I road raced Hondas in the mid to late 80's and will tell you that the bottom ends are complete overkill from the factory, 5 mains, a main girdle, forged cranks and forged rods with only about a 2.5" stroke. The V8's need a lot more machine work to make them reliable. They are not plug and play with power adders that make some decent HP.


Chuck
 
I MIGHT be able to get away without all the machine work, but my nature is to be safe rather than sorry.

Thanks for the help. I'll be sure to post details (and the cost!) when the block comes back and I start the build-up.

Interesting to hear that Hondas had main girdles...does anyone make a girdle for Mopar small block engines?

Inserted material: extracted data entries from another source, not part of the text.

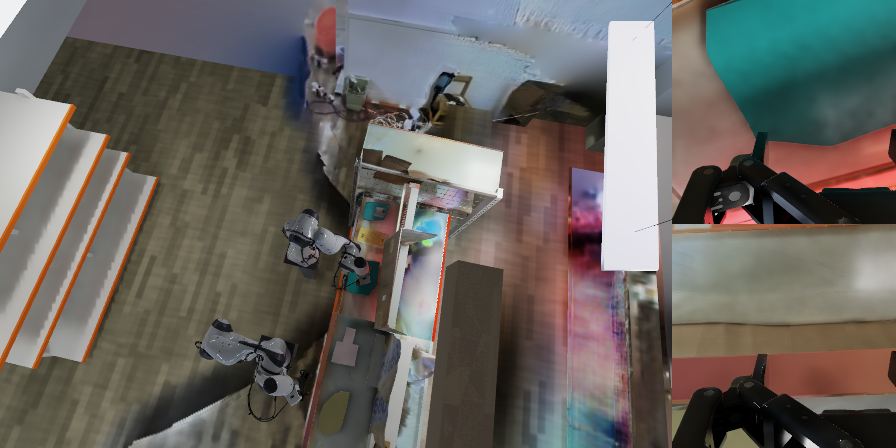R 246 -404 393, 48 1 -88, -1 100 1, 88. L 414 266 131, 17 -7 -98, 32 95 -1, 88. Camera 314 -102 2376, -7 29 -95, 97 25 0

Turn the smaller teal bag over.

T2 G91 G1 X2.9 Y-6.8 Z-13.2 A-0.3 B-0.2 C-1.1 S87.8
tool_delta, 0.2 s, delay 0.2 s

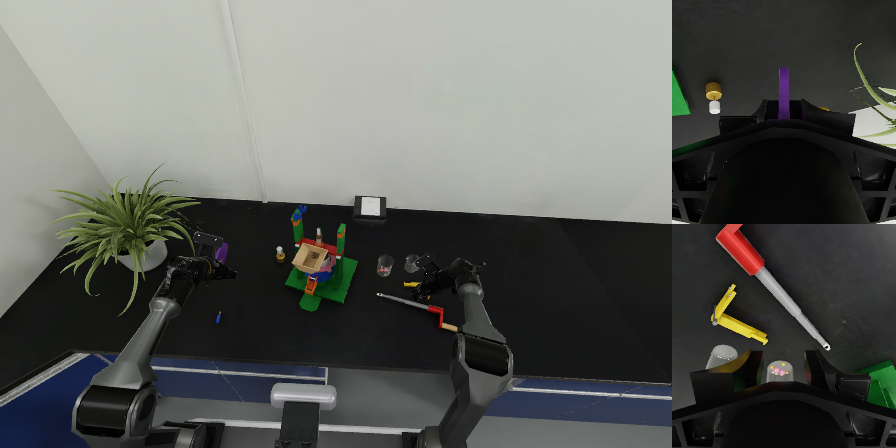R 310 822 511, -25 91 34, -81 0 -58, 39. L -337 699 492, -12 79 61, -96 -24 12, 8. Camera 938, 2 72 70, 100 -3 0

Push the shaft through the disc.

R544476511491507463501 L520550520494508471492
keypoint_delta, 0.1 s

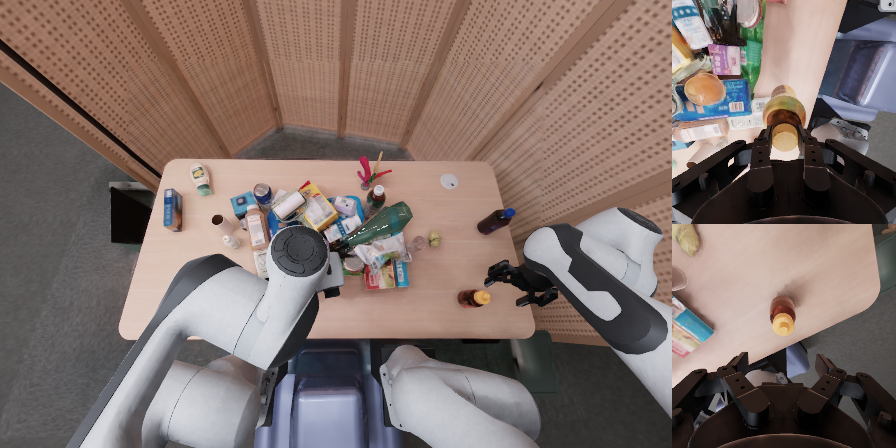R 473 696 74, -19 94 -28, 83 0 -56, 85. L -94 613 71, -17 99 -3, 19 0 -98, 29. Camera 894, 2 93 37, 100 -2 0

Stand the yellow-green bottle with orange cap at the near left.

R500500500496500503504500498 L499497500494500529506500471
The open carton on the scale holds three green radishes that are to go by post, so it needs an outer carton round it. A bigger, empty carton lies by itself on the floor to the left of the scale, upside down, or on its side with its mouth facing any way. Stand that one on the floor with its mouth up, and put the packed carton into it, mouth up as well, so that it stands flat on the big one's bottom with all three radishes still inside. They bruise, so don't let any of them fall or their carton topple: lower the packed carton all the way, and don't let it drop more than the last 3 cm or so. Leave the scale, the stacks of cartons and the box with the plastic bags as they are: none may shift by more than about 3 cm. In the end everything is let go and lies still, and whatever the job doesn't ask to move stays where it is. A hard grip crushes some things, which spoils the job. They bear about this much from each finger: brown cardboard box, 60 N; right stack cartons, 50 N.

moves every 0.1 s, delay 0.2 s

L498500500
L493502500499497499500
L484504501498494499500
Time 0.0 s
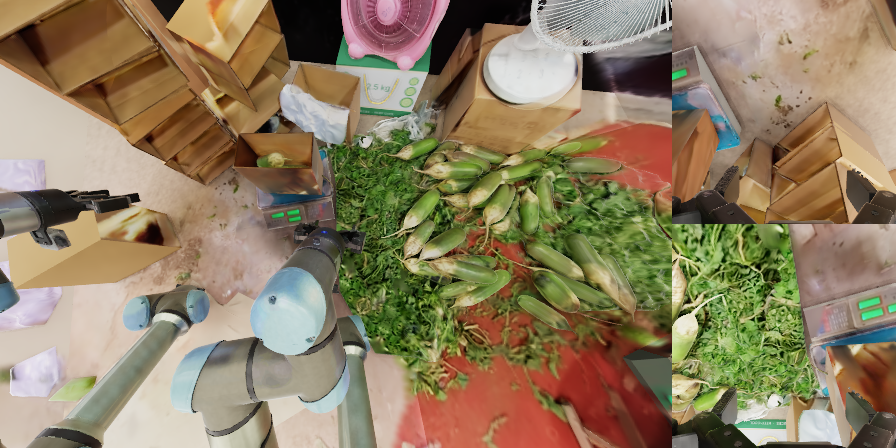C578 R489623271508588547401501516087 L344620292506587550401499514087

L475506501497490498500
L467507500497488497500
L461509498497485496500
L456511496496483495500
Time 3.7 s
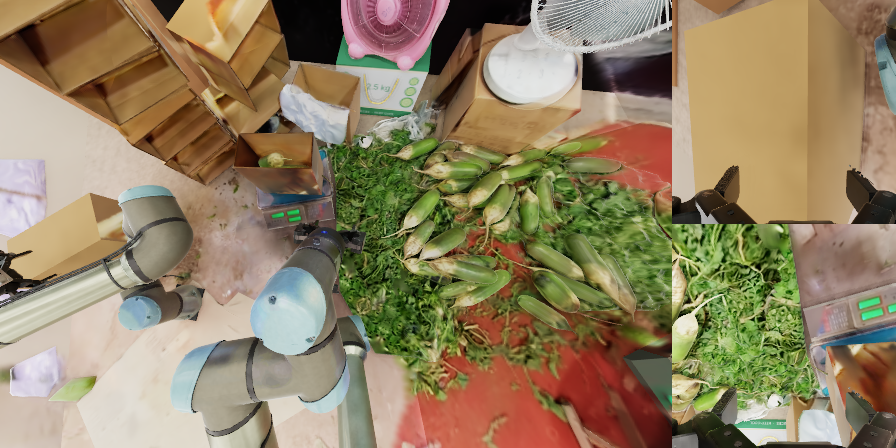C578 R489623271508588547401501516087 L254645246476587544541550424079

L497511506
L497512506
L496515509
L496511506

Now THAT might be overkill. :thumbup:
 
I drive an hour and 20 minutes to get to a shop that does the quality I need. There are many others closer.

Dave who are you using ?


You can skimp on machine work if you feel comfortable with it but I would rather pay once then re-do it when a rods takes a leap out of the block or you split a cylinder.
 
Whoa! The big block girdles from Chenoweth cost $450, so $279 for the Hughes small block girdle sounds like a pretty good deal. Add the ProGram caps with ARP studs and the machining as detailed by Moper and I think I'm set on the bottom end!

I'm pretty new here, but you guys have really been helpful. Cheers!
 
idea/question. if the whole engine and trubo project is to spendy then what if you just did the engine to the the needed specs of a trubo and then added the turbo later? is that not a realistic idea or am sounding really dumb right now?
 
No, you're not dumb, you're just asking a question. That's how we all learn.

The answer is that GoFish would not have much fun with a 8.0:1 or 8.5:1 engine without the turbo.
 
Jaxle, not a dumb question, but Ramcharger is right. I'm planning on 8.5:1 compression. I COULD add the turbo down the road, but the car would be a dog until I do. Luckily, I'm at a point in my life where the money is really not a problem. I don't want to throw money down the drain, mind you, but I'm more than willing to pay what's necessary to do this right. You only live once...
 
Luckily, I'm at a point in my life where the money is really not a problem. You only live once...


Need a brother? :)

Adam- I'm using Gary and Ken at Larry's Auto Machine in North Stoneington. Kenny was one of my guy for years, but he closed his shop last summer. That's where I bought the head equipment from taht you saw in my garage... So now I use Larry's. So far, two LA blocks and one 383 block and absolutley no issues. Plus, he's got in house computerized dyno cell and an SF600. He completely built Tom's (MOPARTS Tom, 800+hp) blower engine too. In fact, it's got my old gear drive on it...lol.